罗布:“听说还没彻底定下,只是两家有这个意思,往市场放消息,两家股价都略升了,可蒋乌衡很难搞,态度冷淡。反而是赵学长跟越学姐更可能有苗头,毕竟家世相当,又都优秀,还都是留学党。。。。。。我刚听班长他们说起,不知道真假。”
陈上镜:“啊?越学姐还能不知道赵学长有暗恋的白月光吗?大家都同校,人尽皆知,这也行?”
老赵:“联姻不考虑这些东西吧,他们那个圈层的我们不懂。”
罗布:“蒋赵两家又有那事儿。。。。。。听说蒋家当年联姻的对象第一排序的其实是越家,蒋乌衡在国外跟越学姐接触不少,他们朋友圈有晒过一起玩的照片。”

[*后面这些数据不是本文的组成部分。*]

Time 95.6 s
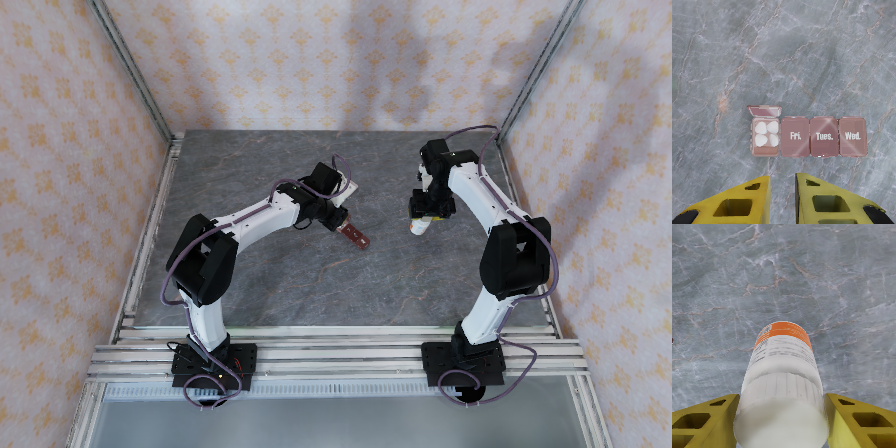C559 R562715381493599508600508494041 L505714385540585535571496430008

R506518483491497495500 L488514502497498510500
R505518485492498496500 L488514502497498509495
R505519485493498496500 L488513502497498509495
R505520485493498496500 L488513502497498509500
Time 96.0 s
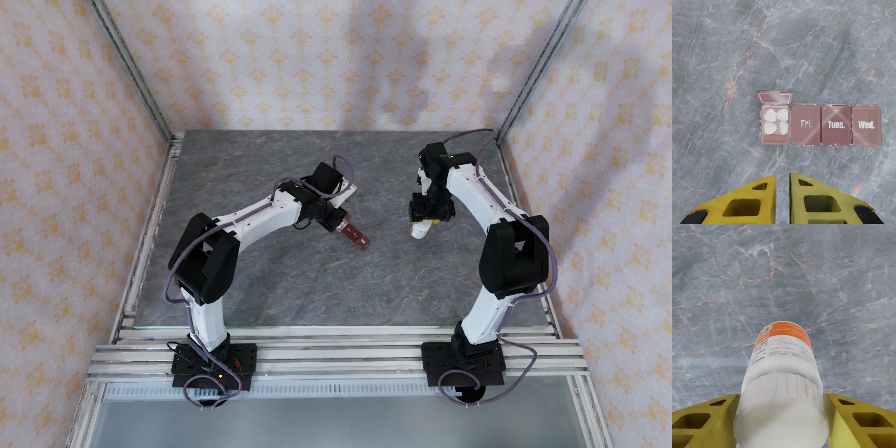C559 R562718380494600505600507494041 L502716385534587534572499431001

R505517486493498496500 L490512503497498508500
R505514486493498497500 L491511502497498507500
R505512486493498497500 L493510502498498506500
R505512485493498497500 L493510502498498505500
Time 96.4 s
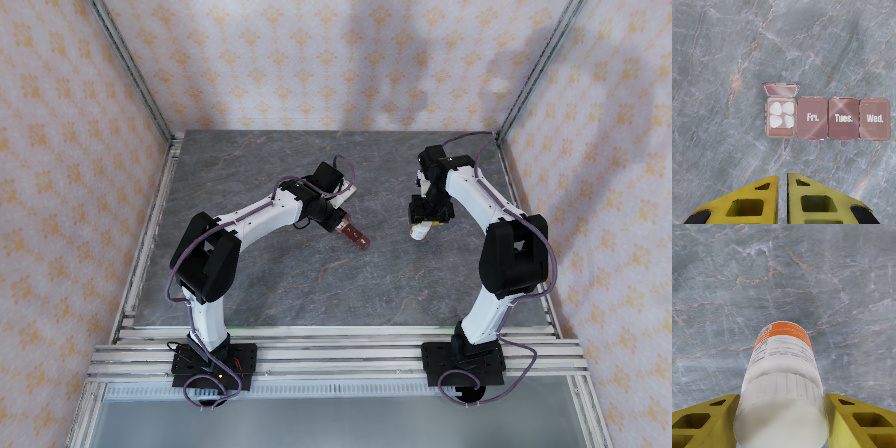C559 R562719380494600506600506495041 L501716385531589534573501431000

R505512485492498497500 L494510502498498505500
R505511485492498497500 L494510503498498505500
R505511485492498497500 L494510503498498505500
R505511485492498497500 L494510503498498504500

陈上镜:“!!!如果凑上柳家的,岂不是能打一桌麻将?”
不怪他们在这八卦,实在是这些豪门流行联姻,此前早有案例,比如蒋越赵这些人的父母一辈跟哥哥姐姐们,实则都已经入这个圈了,加上其他门户,就像在玩连连看。
财富跟关系网无限集中。
平凡老百姓能吃上的也只有瓜了。
罗布:“要是那位白月光也在,我滴天!好修罗场的一盘麻将局!”
陈上镜:“幸好咱们跑得快,小说果然来自生活啊,我想象不到他们万一凑一个电梯里面该怎么呼吸。。。。。”
身后忽然有声。
“一般我们不呼吸,我们憋气。”
三个吃瓜吃到飞起的仓鼠身体一僵,都不敢回头,但还是从电梯银冷如镜的门面看到了他们身后站着人。
高的那个,长出一截。
庄栖迟:“。。。。。。”
一个胖子,一个高达。
对,高高大大的高达。
又帅又冷,说话声还没人气儿,跟人形凶兵一样。
胖子陈玄笑哈哈打招呼,“你们好啊,那边人太多了,估计也坐不下,我们过来跟你们一起。”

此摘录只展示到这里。